Metrobüs, toplu taşımaya yeni bir anlam kattı. Yapışık ulaşım; yani sürtünme üstü, ten tene değen ulaşım. Umarım bir gün belediye başkanı da iş çıkışı biner o metrobüse.
cahil hayvanlarla dolu bir yolun tam ortasına kurulan toplu taşıma şeyisi. bu yaz iki kere 3-5 otobüs ile kazaya karismaktan kurtuldum. üçüncüde göte gelmeyiz inş.

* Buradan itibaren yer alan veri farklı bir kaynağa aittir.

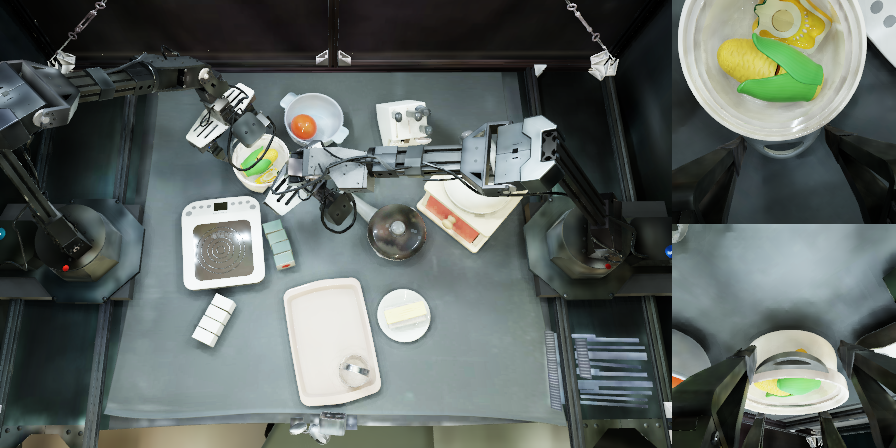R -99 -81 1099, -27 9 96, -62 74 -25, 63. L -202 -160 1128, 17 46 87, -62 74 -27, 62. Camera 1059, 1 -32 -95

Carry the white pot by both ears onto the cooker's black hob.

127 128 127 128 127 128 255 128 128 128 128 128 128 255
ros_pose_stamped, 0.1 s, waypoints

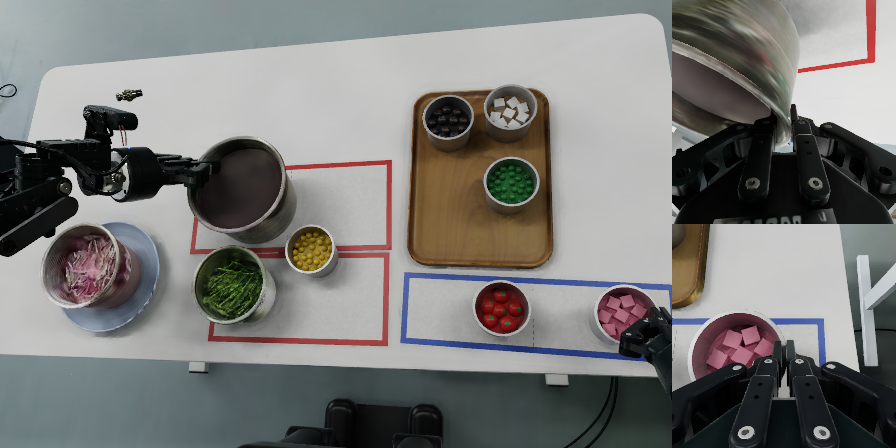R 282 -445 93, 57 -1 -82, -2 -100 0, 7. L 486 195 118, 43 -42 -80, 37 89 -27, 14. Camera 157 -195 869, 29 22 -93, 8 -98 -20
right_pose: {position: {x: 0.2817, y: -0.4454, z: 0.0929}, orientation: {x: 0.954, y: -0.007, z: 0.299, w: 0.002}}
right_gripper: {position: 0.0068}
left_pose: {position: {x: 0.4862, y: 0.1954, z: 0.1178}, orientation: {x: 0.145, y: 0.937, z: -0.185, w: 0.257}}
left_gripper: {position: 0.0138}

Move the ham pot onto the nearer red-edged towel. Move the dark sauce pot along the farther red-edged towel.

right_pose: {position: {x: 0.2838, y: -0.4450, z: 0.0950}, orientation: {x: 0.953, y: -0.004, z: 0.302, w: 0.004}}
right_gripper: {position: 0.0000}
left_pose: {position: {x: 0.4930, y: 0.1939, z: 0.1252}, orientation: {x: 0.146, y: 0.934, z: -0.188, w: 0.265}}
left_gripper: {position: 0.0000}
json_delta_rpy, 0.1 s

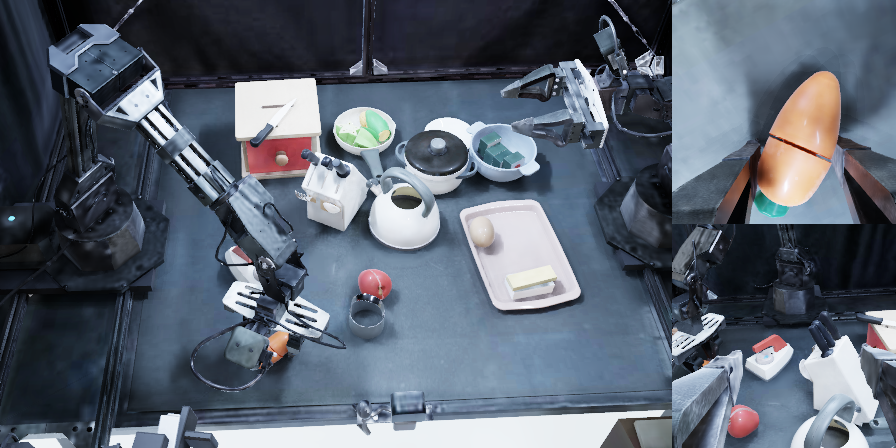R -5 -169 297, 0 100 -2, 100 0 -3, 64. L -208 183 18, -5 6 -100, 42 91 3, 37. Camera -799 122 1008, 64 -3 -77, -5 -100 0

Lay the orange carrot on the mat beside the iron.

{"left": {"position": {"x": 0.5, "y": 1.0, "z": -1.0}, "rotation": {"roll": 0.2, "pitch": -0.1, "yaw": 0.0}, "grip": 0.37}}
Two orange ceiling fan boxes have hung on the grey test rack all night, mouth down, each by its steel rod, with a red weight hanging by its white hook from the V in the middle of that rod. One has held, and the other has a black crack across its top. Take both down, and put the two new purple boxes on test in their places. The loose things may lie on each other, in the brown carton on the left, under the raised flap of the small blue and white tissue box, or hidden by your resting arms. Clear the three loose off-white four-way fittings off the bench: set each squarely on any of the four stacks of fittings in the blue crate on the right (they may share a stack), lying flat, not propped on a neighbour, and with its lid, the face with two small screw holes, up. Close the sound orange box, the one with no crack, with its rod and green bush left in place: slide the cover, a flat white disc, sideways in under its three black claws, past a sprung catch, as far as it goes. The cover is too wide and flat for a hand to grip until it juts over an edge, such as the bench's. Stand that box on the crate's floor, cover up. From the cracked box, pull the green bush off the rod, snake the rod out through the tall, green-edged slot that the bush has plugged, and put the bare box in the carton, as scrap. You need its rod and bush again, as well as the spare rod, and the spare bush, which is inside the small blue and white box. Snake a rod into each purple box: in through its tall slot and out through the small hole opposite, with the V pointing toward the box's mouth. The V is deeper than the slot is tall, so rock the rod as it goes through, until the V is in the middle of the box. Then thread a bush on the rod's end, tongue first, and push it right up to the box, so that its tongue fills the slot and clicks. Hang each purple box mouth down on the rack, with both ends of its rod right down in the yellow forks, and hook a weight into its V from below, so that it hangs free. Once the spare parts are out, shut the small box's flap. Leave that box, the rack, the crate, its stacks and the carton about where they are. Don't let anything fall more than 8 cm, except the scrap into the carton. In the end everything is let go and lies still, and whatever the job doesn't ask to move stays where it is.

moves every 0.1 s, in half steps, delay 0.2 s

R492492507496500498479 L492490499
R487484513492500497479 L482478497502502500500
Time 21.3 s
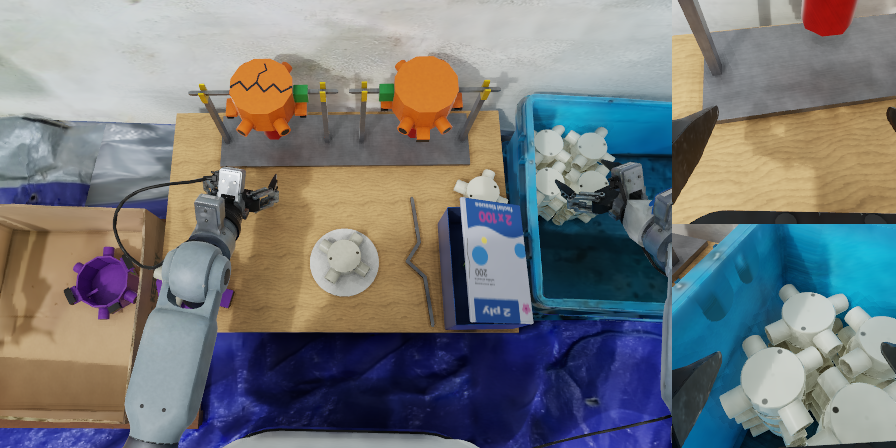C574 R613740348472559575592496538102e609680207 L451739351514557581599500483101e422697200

Oturmanın imkansız olduğu, zaman zaman değil oturmak, binebilmek için bile uğruna savaş verilen bir araç. Bazen boş olup sizi sevindirse de genelde yaşadığınız şey tutunmanıza gerek kalmadan sıkışmış bir şekilde ayakta durmak zorunda olduğunuzdur. Hele bir de ilk duraktan biniyorsanız hikaye farklılaşır, duygular girer işin içine. ilk durakta o insanlarla beş dakika içinde savaşacağınızı bilirsiniz ve metrobüsün gelmesiyle her şey başlar...
günde ortalama 800 bin insanı taşıdığı söylenen; ancak 2 milyondan aşağı bir rakamı kabul etmediğim toplu taşıma aracı.

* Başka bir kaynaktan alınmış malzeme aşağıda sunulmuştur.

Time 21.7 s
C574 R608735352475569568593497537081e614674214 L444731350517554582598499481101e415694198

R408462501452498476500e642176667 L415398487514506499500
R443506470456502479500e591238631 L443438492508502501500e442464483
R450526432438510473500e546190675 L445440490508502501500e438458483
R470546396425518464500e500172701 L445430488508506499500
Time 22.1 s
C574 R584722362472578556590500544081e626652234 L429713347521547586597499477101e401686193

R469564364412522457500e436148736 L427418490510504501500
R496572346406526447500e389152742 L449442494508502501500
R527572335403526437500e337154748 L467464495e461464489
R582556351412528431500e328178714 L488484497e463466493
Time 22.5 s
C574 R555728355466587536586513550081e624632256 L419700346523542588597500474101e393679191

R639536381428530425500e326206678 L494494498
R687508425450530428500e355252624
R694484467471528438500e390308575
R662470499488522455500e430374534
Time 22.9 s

o yoğunluk, o izdiham, o savaş... bildiğin her gün savaş oluyor yahu.
hiç unutmam, yüksek lisans dersinde izmirli ingilizce öğretmeni olan bir bayan arkadaş, istanbul'a ilk geldiği zamanlarda metrobüse binemediğini, binse bile oturamadığını sonra zamanla metrobüse binebilmek için nasıl evrildiğini anlatmıştı. "ilk başlarda egeli olmamın da etkisi ile gayet nazik, sevecen, kuşlar, kelebekler, börtü-böcek modundaydım. sonra anladım ki bu şekilde burada hayatta kalamam. bunun üzerine içimdeki canavarı keşfettim. evet, şimdi metrobüse binebiliyor hatta yeterli derecede savaşırsam oturabiliyorum. ve oturduğumda, yüzümde büyük bir savaşı kazanan komutan edası ile bir tebessüm beliriyor." evet, arkadaşın anlattıkları aynen böyleydi.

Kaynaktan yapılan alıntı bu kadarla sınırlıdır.